Surveys have repeatedly shown that convention delegates of both parties are more extreme than rank and file voters, Republicans more conservative and Democrats more liberal. In this case it was apparent that being more liberal meant, if not wishing to “radically distance” America from Israel, then at least to distance their party from its strongly pro-Israel stands of the past.
Such shifts can matter greatly even if they amount to less than a complete reversal of position. The anti-Israel camp does not need to win America fully to its side. Merely to neutralize it would radically alter the balance of power and put Israel in great jeopardy.
The degree of Israel’s dependence on America was underscored in an interview that Eitan Haber, who had been Prime Minister Yitzhak Rabin’s closest aide, gave to the Times of Israel in September 2013. Scoffing at the freedom politicians feel to say whatever they like when in opposition, Haber said that only when one of them becomes prime minister does he or she begin to understand the “extent the state of Israel is dependent on America [f]or absolutely everything – in the realms of diplomacy, security, even economically.”
Were that support withdrawn, Israel’s enemies would be tempted to renew their efforts to destroy it once and for all. Such are the dynamics of the “Arab street” that even governments that would prefer peace would feel pressure to support militant actions if Israel appeared vulnerable.
Should Israel’s enemies succeed, the result would be a second Holocaust. This would be a tragedy of unspeakable proportions for the Jews, but not only for them. The world would have lost one of its most creative countries, and the devastation of the Jewish people would cause incalculable harm to the spiritual life of the West and perhaps beyond.
Of course, this scenario is unlikely – at least for the time being. With its formidable army and presumed nuclear weapons, Israel is not very destructible, at least not by conventional warfare. But this does not preclude new rounds of guerrilla fighting and terrorist strikes employing ever more lethal weapons. Even if Israel succeeds in defeating such assaults, the prospects for peace would recede before new torrents of blood and tears from Jews and Arabs alike.
 
And in the end it might not succeed.
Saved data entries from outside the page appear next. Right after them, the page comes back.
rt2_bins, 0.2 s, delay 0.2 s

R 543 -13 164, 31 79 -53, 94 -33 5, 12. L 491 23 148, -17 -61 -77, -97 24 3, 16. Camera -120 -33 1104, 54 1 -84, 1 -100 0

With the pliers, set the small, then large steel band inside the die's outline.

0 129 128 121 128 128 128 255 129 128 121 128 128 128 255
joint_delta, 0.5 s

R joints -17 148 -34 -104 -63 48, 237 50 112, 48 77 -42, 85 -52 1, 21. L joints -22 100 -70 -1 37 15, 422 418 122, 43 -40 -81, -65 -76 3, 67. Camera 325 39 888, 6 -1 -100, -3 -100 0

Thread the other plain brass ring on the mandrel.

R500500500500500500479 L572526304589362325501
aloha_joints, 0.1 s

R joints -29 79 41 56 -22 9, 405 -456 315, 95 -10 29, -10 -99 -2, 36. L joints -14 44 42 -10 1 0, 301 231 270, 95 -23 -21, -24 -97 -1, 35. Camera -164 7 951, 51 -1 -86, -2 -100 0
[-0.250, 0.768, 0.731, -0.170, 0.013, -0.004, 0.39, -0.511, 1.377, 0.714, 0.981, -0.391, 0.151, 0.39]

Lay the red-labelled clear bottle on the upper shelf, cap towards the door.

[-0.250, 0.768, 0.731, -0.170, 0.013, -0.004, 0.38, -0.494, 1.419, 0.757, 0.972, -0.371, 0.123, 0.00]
As the Vietnamese Communists showed, setting a model on which the PLO patterned itself, a conflict need not be determined by the sticks and stones of military arsenals. These can be trumped by words that transform political realities and thus, the balance of power. For all its might, Israel remains a David, struggling against the odds to secure its small foothold in a violent and hostile region. The relentless campaign to recast it instead as a malevolent Goliath places it in grave peril.